BARI - L'Italia a Bari, davanti a seimila spettatori, travolge il Giappone (3-0: 25-23, 25-20, 25-19) ed è tra le sei che si contenderanno a Milano il Mondiale di volley femminile. Altra prova incoraggiante in vista della terza fase (due gironi da tre squadre, le prime due di entrambi alle semifinali incrociate). Nipponiche eliminate, anche perché la Rep. Dominicana strappa un punto alla Cina (vittoriosa al tiebreak) e si qualifica. Nell'ultima giornata, scontro diretto Italia-Cina per il primato (Palaflorio, ore 20). Nell'altro girone, avanti Usa e Brasile. Testa a testa Serbia-Russia
Mondiale di volley Italia travolgente è tra le migliori sei Calendario e curiosità
ITALIA-GIAPPONE 3-0  (25-23, 25-20, 25-19)

Italia: De Gennaro (L), Signorile, Folie 1, Centoni 18, Chirichella 3, Piccinini3, Arrighetti 7, Lo Bianco 1, Del Core 9, Bosetti, Doiuf 5, Costagrande 8. All.: Bonitta.
Giappone: Nagaoka 13, Nakamichi, Kimura 3, Takada 8, Sato (L), Yamaguchi 8, Ishii 3, Shinnabe 2, Ebata, Sakoda 5, Ono, Miyashita. All.: Manabe. Arbitri: Yener (Turchia), Pobornikov (Bulgaria).
Note - Durata set: 29', 27', 27' Italia: battute vincenti 6, sbagliate 14, muri 2, errori 6. Giappone: battute vincenti 1, sbagliate 9, muri 6, errori 14. Spettatori 6.000.

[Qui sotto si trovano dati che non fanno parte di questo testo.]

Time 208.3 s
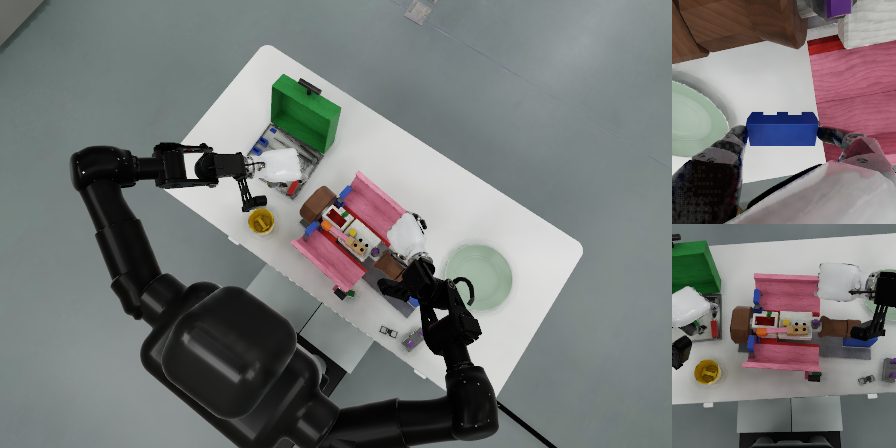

BARI - «Cinica, chirurgica e attenta»: così ha definito l'Italia vittoriosa per 3-0 con il Giappone l'allenatore azzurro Marco Bonitta, emozionato e teso per la conquista del pass che vale la fase finale a Milano. In un PalaFlorio gremito, esaltatosi con le musiche di Domenico Modugno e festoso con Piccinini e compagne, spegnendo ogni speranza di passare il turno delle nipponiche, hanno dato prova di grande acume tattico e di concretezza contro un avversario che aveva nella difesa e nella velocità degli schemi offensivi le armi che erano valse due bronzi nelle ultime due competizioni internazionali. Con questi tre punti l'Italia ha raggiunto in vetta al girone la Cina, che domani sfiderà per il primo posto in un confronto diretto che si annuncia molto aperto.

Bonitta questa volta ha ricalcato il sestetto schierato contro il Belgio, ma ha poi dosato nel terzo set le forze dando spazio a tutte le atlete in panchina: con Lo Bianco ispirata palleggiatrice, ha confermato Centoni opposto, Arrighetti e Chirichella centrali, Del Core e Costagrande schiacciatrici, con una straordinaria De Gennaro libero. C'è stato equilibrio tra le due squadra solo nel primo set, quando Centoni e compagne hanno pagato dazio alla tensione delle ore precedenti la gara e sono apparse contratte e poco efficaci in battuta. Con una ricezione nipponica dalle percentuali elevatissime (Kimura 80%), le azzurre hanno sofferto ma hanno attaccato con continuità e intensità per conquistare punti preziosi. Sul 18-18 Bonitta ha giocato la carta Diouf che si è rivelata un vero jolly sia in attacco che in battuta, firmando l'ace che ha dato il set all'Italia (25-23).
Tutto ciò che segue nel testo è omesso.